Juhász Laura, Moldován Krisztián, Herman Petra, Erdélyi Zoltán, Fábián István, Kalmár József, Cserháti Csaba
Department of Solid State Physics, University of Debrecen, Egyetem sqr. 1, H-4032 Debrecen, Hungary.
Doctoral School of Physics, University of Debrecen, Egyetem sqr. 1, H-4032 Debrecen, Hungary.
Nanomaterials (Basel). 2020 Jun 3;10(6):1107. doi: 10.3390/nano10061107.
Porous gold nanoparticles (PGNs) are usually prepared in an immobilized form on a solid substrate, which is not practical in many applications. In this work, a simple method is reported for the preparation and stabilization of mesoporous gold particles of a few hundred nanometers in size in aqueous suspension.
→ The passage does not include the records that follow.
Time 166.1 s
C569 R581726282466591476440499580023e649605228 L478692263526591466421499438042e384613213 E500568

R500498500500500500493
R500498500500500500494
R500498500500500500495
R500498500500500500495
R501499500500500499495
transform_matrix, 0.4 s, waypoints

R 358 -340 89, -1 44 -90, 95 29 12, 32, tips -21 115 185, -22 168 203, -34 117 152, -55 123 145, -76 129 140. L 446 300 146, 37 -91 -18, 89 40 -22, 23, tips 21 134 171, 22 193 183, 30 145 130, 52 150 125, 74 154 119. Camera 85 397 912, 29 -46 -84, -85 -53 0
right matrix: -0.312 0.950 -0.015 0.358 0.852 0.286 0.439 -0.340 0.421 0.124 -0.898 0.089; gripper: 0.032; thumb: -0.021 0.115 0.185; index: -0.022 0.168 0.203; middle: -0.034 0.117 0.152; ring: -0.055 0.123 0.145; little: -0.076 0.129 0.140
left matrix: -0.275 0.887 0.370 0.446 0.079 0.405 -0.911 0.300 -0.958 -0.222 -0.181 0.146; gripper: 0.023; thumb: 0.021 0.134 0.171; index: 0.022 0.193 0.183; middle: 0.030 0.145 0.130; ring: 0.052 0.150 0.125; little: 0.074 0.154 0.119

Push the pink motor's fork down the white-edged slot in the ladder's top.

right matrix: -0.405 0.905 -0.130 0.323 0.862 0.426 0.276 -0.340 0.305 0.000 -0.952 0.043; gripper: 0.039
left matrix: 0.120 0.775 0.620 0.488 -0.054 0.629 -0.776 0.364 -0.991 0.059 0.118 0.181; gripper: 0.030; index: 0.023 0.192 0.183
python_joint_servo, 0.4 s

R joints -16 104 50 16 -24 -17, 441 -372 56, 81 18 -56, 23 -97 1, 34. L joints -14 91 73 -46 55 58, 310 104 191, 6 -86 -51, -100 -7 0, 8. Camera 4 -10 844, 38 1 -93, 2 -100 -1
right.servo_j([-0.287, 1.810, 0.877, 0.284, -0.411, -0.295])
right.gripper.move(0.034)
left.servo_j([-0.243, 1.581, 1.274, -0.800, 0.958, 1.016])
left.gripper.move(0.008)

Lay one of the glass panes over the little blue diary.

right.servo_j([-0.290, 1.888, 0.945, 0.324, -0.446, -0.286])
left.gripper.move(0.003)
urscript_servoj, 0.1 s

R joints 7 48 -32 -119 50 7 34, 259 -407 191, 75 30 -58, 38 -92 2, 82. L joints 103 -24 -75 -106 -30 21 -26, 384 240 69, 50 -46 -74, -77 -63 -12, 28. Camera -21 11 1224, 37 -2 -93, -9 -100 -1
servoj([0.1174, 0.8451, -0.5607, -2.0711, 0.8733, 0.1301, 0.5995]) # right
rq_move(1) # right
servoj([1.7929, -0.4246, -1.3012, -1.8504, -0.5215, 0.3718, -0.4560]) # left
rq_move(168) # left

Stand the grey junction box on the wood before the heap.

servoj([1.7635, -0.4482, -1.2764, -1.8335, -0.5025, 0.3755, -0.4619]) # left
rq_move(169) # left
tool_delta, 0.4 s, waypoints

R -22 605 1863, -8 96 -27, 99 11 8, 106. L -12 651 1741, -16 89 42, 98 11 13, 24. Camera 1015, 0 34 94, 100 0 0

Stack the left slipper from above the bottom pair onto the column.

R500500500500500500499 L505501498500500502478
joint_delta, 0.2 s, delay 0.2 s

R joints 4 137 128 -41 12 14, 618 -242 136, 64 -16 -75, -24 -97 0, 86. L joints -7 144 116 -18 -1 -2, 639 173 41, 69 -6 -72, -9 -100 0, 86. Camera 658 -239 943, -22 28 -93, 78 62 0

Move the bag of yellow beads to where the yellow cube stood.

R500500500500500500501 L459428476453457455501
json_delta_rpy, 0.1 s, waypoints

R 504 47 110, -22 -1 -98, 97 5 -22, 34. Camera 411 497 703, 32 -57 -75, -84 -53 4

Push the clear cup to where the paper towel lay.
Nanoparticles of Ag-Au alloy were fabricated on CaF 2 and Si/SiO 2 substrates by the solid-state dewetting method. Silver was selectively dissolved (dealloyed), and the resulting porous gold nanoparticles were chemically removed from the substrate either in a concerted step with dealloying, or in a subsequent step. Nitric acid was used for the one-step dealloying and detachment of the particles from CaF 2 substrate. The consecutive use of HNO 3 and HF resulted in the dealloying and the subsequent detachment of the particles from Si/SiO 2 substrate. The PGNs were recovered from the aqueous suspensions by centrifugation. The Au content of the suspensions was monitored by using elemental analysis (ICP-OES), and recovery was optimized. The morphology and the optical characteristics of the support-free PGNs were analyzed by scanning electron microscopy (SEM), dynamic light scattering spectroscopy (DLS), and near-infrared spectrophotometry (NIR). The obtained PGNs are spherical disk-shaped with a mean particle size of 765 ± 149 nm. The suspended, support-free PGNs display an ideally narrow dipole plasmon peak at around 1450 nm in the NIR spectral region. Thus, the new colloidal PGNs are ideal candidates for biomedical applications, for instance photothermal therapy.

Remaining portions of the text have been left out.